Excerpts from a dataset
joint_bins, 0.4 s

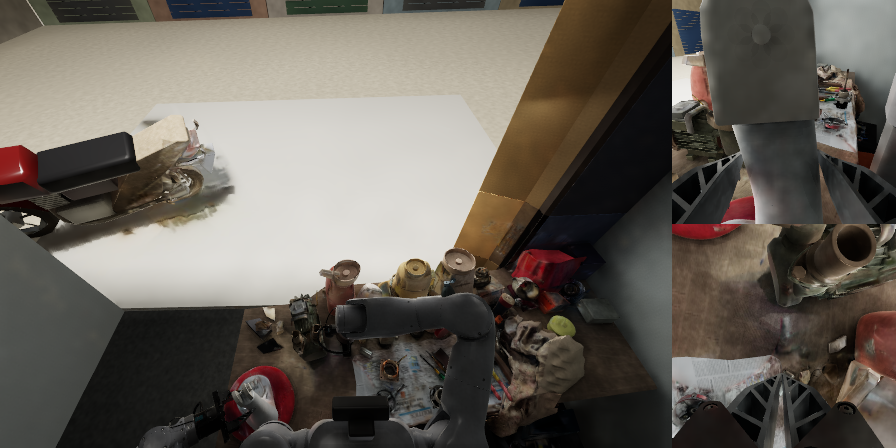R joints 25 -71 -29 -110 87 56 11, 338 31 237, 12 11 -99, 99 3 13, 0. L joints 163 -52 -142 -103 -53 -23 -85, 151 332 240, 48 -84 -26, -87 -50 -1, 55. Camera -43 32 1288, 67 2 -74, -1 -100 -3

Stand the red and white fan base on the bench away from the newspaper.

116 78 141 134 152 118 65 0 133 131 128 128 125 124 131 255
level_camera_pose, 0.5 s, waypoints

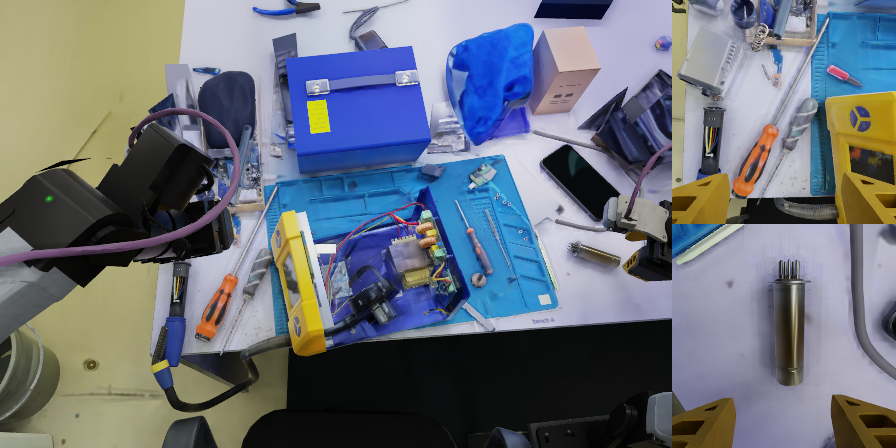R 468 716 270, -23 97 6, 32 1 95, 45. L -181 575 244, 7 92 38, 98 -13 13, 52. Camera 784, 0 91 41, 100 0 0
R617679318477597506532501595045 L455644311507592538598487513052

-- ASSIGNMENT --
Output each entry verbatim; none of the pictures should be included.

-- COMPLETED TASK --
joint_bins, 0.4 s

R joints 25 -71 -29 -110 87 56 11, 338 31 237, 12 11 -99, 99 3 13, 0. L joints 163 -52 -142 -103 -53 -23 -85, 151 332 240, 48 -84 -26, -87 -50 -1, 55. Camera -43 32 1288, 67 2 -74, -1 -100 -3

Stand the red and white fan base on the bench away from the newspaper.

116 78 141 134 152 118 65 0 133 131 128 128 125 124 131 255
level_camera_pose, 0.5 s, waypoints

R 468 716 270, -23 97 6, 32 1 95, 45. L -181 575 244, 7 92 38, 98 -13 13, 52. Camera 784, 0 91 41, 100 0 0
R617679318477597506532501595045 L455644311507592538598487513052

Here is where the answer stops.